Quando o visitante os deixa, cada pessoa entra em um estado de confusão e revelação de seu vazio existencial, e suas vidas não podem mais continuar do mesmo jeito. A mãe e os dois filhos estão desequilibrados em suas respostas, o pai se despoja de todos os seus pertences e vai para o deserto, a serva retorna com dignidade ao seu povo, às suas origens, e é venerada como alguém tocado por Deus, cujas lágrimas podem trazer nova vida ou talvez apenas alienação. Veja Teorema impressiona pela poética da imagem, do discurso, dos símbolos, do erotismo e do divino, que há nela. Acho que nenhum espectador é o mesmo para vê-lo. Nosso autor inicia os anos setenta com a chamada "Trilogia da Vida": O Decameron (1970), Os Contos de Cantuária (1972), As Mil e Uma Noites (1974). Pasolini deixa de lado a realidade social italiana e retoma histórias clássicas da literatura, para apresentar sua visão dos desejos primordiais do ser humano e uma exaltação da vida e da sexualidade, com um estilo que transborda contemplação, imaginação, sensibilidade artística, alegria, deleite , irreverência saudável. Pier Paolo costumava dizer: “A marca que dominou todo o meu trabalho é a saudade da vida. E o sentimento de exclusão não diminui, mas aumenta o amor à vida”. Esse é o sentimento que permeia a Trilogia.

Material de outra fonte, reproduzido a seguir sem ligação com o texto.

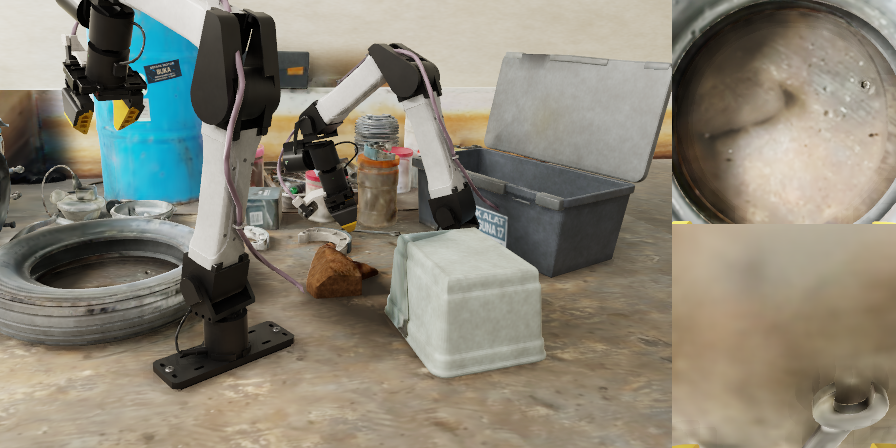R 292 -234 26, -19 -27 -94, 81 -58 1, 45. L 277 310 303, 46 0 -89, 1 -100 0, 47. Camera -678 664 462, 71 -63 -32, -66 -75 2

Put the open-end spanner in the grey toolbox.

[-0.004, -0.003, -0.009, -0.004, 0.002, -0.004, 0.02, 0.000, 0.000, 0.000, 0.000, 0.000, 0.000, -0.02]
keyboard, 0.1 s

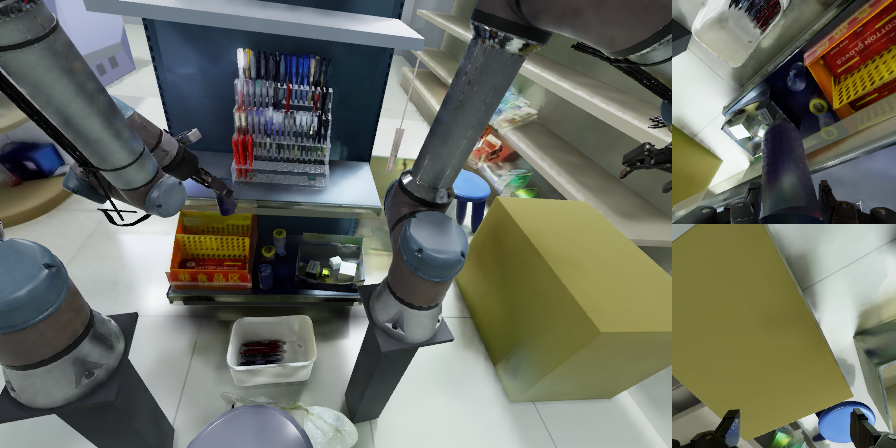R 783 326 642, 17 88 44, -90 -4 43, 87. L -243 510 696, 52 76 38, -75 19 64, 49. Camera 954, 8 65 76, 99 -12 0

Pasolini pensou em continuar com a "trilogia da morte", que começa com Saló ou os 120 dias de Sodoma (1975). Pouco depois de terminar este filme, Pier Paolo Pasolini foi assassinado da forma mais cruel e violenta, na madrugada de 2 de novembro de 1975, em Ostia, uma praia perto de Roma. Os motivos do crime ainda são obscuros e certamente nunca serão conhecidos. Mas a trajetória do cineasta, pensador, ensaísta, poeta, dá para dizer que sua crítica às instituições e ao poder, seu espírito livre e sem concessões, sua provocação a todos a buscarem uma vida mais autêntica e humana, conspiraram para matá-lo. tantas vezes na história, tenta-se silenciar e eliminar a verdade e a liberdade.

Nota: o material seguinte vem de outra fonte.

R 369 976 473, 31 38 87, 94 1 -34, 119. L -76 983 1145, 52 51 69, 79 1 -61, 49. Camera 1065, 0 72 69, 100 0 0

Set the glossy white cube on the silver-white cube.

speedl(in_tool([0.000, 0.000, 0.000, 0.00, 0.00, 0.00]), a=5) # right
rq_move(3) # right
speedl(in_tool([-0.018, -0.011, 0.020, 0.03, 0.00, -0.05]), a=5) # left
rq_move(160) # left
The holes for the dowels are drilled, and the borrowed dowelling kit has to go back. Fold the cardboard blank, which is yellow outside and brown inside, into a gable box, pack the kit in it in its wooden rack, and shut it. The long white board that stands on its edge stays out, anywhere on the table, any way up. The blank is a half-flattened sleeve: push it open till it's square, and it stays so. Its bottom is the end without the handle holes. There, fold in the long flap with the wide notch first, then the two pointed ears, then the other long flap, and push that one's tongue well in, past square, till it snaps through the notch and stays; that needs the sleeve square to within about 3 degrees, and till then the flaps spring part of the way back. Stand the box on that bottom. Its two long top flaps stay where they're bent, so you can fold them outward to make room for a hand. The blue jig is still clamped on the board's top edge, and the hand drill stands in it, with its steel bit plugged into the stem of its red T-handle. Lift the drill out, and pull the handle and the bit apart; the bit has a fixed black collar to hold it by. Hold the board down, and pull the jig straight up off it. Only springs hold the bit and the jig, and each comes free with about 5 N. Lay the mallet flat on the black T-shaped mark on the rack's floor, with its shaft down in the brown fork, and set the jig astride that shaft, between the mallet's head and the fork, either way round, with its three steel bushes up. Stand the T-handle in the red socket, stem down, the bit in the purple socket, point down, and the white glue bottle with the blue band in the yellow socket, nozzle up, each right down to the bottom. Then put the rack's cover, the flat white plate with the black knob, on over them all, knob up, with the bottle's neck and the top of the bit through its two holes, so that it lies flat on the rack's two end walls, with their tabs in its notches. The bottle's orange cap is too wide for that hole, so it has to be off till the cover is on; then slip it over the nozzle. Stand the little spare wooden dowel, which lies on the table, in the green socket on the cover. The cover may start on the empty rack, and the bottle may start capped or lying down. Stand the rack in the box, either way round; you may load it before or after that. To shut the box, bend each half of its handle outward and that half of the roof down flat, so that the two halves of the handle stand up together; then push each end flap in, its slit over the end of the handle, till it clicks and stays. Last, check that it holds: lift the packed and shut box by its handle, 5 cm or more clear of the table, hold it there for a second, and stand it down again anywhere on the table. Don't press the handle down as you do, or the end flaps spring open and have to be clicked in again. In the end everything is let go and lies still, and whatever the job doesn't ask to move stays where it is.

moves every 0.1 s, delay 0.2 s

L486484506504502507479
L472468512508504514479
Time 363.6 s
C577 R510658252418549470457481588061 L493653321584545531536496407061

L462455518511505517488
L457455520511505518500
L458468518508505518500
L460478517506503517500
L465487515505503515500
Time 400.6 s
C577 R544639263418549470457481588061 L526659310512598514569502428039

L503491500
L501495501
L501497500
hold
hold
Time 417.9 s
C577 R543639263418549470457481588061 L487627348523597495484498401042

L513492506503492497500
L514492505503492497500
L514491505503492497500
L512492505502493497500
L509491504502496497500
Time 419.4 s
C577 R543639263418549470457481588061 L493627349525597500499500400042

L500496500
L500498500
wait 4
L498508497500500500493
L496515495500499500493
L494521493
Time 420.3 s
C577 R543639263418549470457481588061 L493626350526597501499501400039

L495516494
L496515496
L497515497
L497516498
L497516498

Pier Paolo Pasolini sempre foi um homem honesto, livre e incorruptível. Um homem do seu tempo e contra o seu tempo; uma voz profética que os poderosos nunca conseguiram silenciar, até que o assassinaram desesperadamente, e queriam sujar sua alma com uma invenção de motivos e falsidades que só faziam brilhar mais a verdade que ele sempre proclamou. Um homem profundamente religioso e admirador de Jesus de Nazaré, mas ateu e crítico da religião católica e sua aliança com os poderes constituídos; um profeta solitário contra uma sociedade de consumo, de superficialidade e aparência, contra todas as perversões do poder e do dinheiro.

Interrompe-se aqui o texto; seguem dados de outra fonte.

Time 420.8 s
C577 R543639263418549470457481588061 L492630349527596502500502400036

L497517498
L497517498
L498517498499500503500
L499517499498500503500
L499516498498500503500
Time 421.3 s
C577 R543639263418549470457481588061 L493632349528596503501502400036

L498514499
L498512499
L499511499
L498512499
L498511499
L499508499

Em uma entrevista na televisão em 1971, ele havia dito: “Meu olhar para as coisas do mundo não é um olhar natural; Eu sempre os vejo como milagres. É um olhar religioso." E eu diria, porque é um olhar que nos liga ao que há de mais autêntico no ser humano: com seu desejo de verdade, bondade e beleza, e contra toda mentira, hipocrisia, dominação. O convite é ver seu cinema novamente e se conectar com esse olhar.